It was confirmed that, with the treatment liquid according to the embodiment of the present invention, the effect of the present invention was obtained.


It was confirmed that, in a case where the content of the specific compound was 1.0% to 10.0% by mass (preferably 2.5% to 10.0% by mass and more preferably 4.0% to 10.0% by mass) with respect to the total mass of the treatment liquid, the suppression property of the copper surface roughness was more excellent (comparison of Examples 1 to 5, and the like).


In addition, from the same comparison, it was confirmed that, in a case where the mass ratio of the specific compound to the sulfur-containing compound was more than 1.0, the suppression property of the copper surface roughness was more excellent (comparison of Examples 1 to 5, and the like).

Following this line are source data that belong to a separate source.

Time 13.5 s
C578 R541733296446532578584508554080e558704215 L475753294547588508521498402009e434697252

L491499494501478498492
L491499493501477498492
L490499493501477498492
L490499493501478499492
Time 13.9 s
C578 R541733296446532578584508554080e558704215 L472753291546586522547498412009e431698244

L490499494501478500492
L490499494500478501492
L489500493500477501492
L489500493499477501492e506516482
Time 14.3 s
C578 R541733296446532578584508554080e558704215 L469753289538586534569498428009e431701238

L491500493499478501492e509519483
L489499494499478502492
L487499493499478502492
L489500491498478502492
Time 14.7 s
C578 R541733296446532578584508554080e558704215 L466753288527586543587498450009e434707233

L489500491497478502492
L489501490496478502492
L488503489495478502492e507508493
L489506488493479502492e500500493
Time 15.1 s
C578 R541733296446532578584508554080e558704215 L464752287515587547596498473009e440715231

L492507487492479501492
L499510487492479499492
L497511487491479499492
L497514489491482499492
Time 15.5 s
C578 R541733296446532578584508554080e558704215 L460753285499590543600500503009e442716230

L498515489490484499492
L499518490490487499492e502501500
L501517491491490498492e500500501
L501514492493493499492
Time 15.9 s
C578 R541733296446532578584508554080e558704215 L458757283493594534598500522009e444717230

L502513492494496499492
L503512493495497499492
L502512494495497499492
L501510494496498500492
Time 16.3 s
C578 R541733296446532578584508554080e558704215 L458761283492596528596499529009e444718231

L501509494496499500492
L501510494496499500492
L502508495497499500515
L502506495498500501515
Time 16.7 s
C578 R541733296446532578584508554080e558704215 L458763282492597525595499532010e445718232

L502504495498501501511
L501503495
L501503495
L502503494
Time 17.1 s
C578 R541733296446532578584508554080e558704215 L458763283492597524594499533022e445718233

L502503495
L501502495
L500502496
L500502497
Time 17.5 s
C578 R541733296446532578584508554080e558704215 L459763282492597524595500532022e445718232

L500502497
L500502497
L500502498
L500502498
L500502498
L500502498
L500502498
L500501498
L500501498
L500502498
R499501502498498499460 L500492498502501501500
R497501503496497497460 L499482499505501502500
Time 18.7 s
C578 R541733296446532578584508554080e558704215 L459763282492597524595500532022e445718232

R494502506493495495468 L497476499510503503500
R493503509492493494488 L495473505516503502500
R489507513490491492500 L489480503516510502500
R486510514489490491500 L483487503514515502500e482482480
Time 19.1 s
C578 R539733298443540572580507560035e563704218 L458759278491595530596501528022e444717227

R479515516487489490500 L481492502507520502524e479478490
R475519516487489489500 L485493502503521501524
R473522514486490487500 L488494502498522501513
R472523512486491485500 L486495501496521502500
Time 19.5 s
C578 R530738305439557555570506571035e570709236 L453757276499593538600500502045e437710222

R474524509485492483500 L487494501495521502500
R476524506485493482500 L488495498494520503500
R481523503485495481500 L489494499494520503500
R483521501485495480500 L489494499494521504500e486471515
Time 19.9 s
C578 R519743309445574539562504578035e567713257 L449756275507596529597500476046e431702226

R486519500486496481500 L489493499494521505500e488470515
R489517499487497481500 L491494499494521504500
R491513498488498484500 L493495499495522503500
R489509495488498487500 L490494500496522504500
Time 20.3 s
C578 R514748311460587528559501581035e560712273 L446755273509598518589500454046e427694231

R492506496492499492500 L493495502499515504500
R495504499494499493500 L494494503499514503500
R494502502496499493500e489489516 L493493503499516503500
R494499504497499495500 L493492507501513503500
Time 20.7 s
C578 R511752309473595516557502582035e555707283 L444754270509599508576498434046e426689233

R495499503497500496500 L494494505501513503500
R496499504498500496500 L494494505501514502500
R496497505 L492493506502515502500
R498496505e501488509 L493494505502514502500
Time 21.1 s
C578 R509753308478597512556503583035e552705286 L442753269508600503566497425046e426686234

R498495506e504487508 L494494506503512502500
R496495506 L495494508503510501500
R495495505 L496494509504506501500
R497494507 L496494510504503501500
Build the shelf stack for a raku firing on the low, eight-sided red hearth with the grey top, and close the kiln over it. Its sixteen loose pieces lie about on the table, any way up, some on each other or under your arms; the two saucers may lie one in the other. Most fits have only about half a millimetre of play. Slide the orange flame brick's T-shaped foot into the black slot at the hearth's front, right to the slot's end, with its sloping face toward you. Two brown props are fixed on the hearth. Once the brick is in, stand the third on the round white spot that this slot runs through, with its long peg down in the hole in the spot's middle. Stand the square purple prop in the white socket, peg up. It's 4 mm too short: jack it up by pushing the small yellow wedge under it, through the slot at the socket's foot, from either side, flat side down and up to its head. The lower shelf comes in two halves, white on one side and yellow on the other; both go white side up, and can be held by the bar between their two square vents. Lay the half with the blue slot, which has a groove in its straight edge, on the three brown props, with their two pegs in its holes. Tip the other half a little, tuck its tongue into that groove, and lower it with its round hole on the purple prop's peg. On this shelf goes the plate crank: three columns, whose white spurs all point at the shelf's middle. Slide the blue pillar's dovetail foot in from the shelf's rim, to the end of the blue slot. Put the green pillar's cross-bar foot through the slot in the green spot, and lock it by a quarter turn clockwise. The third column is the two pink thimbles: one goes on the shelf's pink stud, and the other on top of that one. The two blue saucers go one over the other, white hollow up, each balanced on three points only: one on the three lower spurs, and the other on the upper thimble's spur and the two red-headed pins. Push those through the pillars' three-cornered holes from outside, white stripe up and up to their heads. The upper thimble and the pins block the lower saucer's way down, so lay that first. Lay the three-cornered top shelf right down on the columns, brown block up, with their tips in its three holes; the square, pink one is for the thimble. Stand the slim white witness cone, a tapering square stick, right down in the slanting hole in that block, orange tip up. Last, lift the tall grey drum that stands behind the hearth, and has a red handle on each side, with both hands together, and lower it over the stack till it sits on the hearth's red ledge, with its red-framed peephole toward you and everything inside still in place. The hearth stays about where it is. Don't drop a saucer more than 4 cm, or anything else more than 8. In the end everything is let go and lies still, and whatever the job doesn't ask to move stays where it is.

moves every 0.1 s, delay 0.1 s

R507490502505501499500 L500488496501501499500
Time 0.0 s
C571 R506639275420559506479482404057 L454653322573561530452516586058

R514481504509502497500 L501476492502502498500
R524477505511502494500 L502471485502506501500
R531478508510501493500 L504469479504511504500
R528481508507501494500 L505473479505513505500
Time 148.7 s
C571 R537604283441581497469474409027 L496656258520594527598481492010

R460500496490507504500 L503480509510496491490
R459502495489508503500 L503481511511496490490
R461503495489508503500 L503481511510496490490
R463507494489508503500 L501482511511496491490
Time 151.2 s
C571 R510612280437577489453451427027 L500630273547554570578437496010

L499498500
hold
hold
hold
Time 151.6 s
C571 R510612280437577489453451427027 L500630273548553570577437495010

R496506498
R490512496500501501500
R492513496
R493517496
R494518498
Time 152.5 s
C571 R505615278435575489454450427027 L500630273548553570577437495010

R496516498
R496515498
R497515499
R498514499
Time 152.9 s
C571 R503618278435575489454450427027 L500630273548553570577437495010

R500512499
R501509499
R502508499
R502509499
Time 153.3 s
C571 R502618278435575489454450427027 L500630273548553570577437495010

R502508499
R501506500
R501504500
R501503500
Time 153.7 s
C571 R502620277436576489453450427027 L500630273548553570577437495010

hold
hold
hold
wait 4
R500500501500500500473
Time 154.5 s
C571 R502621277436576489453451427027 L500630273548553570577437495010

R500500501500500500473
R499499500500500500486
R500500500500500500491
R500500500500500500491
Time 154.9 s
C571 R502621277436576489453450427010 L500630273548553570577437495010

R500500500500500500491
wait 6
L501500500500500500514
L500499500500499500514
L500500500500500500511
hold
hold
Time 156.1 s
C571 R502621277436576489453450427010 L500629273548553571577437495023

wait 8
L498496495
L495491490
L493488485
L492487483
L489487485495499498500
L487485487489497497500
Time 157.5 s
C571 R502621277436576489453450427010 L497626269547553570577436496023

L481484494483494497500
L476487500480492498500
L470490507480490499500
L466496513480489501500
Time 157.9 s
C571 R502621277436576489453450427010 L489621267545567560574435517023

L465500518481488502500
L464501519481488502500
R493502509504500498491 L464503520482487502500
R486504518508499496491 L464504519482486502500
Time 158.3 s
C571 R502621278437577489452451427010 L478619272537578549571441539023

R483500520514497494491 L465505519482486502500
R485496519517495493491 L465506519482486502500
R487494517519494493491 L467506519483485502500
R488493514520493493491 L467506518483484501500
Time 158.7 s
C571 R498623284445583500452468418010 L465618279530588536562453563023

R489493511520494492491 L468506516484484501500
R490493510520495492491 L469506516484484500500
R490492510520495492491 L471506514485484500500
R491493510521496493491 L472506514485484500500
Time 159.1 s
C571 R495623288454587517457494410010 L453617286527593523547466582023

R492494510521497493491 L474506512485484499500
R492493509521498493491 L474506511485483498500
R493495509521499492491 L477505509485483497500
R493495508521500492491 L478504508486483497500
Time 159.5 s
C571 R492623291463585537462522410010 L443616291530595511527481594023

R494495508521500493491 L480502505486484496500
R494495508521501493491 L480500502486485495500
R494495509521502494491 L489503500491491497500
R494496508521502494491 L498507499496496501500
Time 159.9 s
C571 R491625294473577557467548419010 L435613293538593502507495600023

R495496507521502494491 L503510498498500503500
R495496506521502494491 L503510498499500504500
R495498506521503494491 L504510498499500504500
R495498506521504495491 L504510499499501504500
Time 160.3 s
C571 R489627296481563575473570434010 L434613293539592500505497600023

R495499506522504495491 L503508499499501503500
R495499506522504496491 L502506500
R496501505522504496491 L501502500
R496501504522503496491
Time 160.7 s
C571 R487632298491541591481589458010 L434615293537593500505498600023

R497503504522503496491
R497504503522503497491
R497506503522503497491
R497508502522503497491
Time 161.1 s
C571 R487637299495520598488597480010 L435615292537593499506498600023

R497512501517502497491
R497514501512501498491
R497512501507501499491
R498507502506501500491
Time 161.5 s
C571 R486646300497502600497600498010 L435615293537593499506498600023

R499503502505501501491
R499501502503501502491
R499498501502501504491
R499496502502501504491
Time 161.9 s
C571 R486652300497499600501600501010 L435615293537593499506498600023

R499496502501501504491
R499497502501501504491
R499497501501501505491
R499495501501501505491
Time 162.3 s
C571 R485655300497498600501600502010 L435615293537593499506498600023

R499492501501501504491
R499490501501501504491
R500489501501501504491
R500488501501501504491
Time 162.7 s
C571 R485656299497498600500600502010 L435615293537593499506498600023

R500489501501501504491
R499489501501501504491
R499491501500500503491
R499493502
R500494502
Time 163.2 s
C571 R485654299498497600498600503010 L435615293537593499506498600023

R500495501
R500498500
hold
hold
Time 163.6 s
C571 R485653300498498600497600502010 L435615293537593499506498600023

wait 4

It was confirmed that, in a case where the specific compound was an ethyltrimethylammonium salt, the suppression property of the copper surface roughness was more excellent (comparison of Examples 2 and 6 to 18, and the like).


It was confirmed that, in a case where the content of the sulfur-containing compound was 0.8% to 1.5% by mass with respect to the total mass of the treatment liquid, the effect of the present invention was more excellent (comparison of Examples 2 and 20 to 23, and the like).


It was confirmed that, in a case where the sulfur-containing compound included cysteine or tetramethylthiourea (preferably, included cysteine), the removability of the hydrophobic anticorrosion agent was more excellent (comparison of Examples 2 and 25 to 34, and the like).


It was confirmed that, in a case where the treatment liquid contained two or more kinds of sulfur-containing compounds (preferably, contained two sulfur-containing compounds), the removability of the hydrophobic anticorrosion agent was more excellent (comparison of Examples 2 and 38 to 40, and the like).


It was confirmed that, in a case where the treatment liquid contained the compound X, the removability of the hydrophobic anticorrosion agent was more excellent (comparison of Examples 2 and 41 to 48, and the like).


It was confirmed that, in a case where the content of the compound X was 0.5% to 5.0% by mass (preferably 1.0% to 1.5% by mass) with respect to the total mass of the treatment liquid, the removability of the hydrophobic anticorrosion agent was more excellent (comparison of Examples 2 and 41 to 43, and the like).


It was confirmed that, in a case where the treatment liquid contained two or more kinds of compounds X (preferably, contained two compounds X), the removability of the hydrophobic anticorrosion agent was more excellent (comparison of Examples 41, 46, and 53, and the like).


It was confirmed that, in a case where the treatment liquid contained the amine compound, the removability of the hydrophobic anticorrosion agent was more excellent (comparison of Examples 2 and 54 to 63, and the like).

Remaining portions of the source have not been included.